When young people (or mature students for that matter) register in English classes of their own volition, they often do it because they are genuinely interested in prose fiction, poetry or drama. They have become invigorated by the world of experience, emotion and insight that literature provides access to, even if they’ve only accessed this world through the bestsellers at Chapters. What they find in their classes is the sterile world of Theory, even if Theory is not explicitly addressed in the course, and they find their own experience of literature condemned as ‘naive.’ What proponents of Theory forget is that the naive experience of reading literature (that lighting of the neurons we experienced when reading our first Dr. Seuss book, or later, our first Hardy Boys or Nancy Drew novel) is the stuff that sophisticated criticism is, or should be, built upon. As we grow older and read more, we develop taste, which allows us to distinguish between good and bad literature. Part of the task of criticism is to determine why a particular work is good. Personal and cultural prejudices will come into play, but some proponents of Theory will tell you that there is nothing outside of such prejudices, and that value judgements are worthless. They see works of literary art as mere ‘texts’ that are the products of larger cultural (and especially political) discourses. Considerations of literary quality are, to them, irrelevant.
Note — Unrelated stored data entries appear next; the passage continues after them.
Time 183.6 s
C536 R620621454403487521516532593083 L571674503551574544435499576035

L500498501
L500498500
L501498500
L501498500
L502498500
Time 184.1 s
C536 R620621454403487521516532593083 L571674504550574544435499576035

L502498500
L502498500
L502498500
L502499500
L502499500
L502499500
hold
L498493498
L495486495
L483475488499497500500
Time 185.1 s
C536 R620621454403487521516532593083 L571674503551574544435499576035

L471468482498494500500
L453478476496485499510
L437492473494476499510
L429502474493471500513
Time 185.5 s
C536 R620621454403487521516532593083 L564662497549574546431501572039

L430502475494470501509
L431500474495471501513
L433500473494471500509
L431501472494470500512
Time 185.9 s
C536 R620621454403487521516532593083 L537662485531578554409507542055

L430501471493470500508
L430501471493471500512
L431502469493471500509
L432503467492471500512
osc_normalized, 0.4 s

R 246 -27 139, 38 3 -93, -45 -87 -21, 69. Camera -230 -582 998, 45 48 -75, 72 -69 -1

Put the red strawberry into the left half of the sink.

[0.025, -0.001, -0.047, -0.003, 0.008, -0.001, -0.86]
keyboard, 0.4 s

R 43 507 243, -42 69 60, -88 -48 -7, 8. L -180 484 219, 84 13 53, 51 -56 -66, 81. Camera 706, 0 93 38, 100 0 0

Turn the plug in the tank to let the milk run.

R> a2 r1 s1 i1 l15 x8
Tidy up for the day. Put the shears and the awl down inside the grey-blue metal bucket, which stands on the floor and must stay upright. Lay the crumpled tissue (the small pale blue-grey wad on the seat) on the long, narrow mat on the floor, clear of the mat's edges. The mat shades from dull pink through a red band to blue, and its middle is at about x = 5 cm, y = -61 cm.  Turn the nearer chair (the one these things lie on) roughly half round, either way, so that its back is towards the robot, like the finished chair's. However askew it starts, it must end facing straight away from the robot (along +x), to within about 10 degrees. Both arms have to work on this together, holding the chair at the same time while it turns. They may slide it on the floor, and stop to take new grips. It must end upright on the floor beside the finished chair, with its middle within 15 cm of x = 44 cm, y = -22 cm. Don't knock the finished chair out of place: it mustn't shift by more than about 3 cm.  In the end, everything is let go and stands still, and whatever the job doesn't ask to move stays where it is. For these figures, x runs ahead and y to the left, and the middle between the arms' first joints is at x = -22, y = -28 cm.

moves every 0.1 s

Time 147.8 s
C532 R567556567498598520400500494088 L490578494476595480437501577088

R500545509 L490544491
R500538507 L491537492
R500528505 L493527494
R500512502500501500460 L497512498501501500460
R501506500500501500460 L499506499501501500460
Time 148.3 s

It is the mission of Right Scholars to recover and re-explore the naive experience of literature. They must not abandon theory, but rather facilitate a theoretical ‘re-turn.’ This may involve a sort of ‘deconstruction’ of Theory itself, or a re-tracing of the development of Theory to discover the tendencies that led to the current leftist hegemony in academia. Some of this work has been carried out by the thinkers featured in Theory’s Empire, and I encourage anyone interested in this problem to read it.
Cunningham, Valentine. “Theory, What Theory?” Theory’s Empire: An Anthology of Dissent. Eds. Daphne Patai and Will H. Corral. New York: Columbia University Press, 2005. 24-41.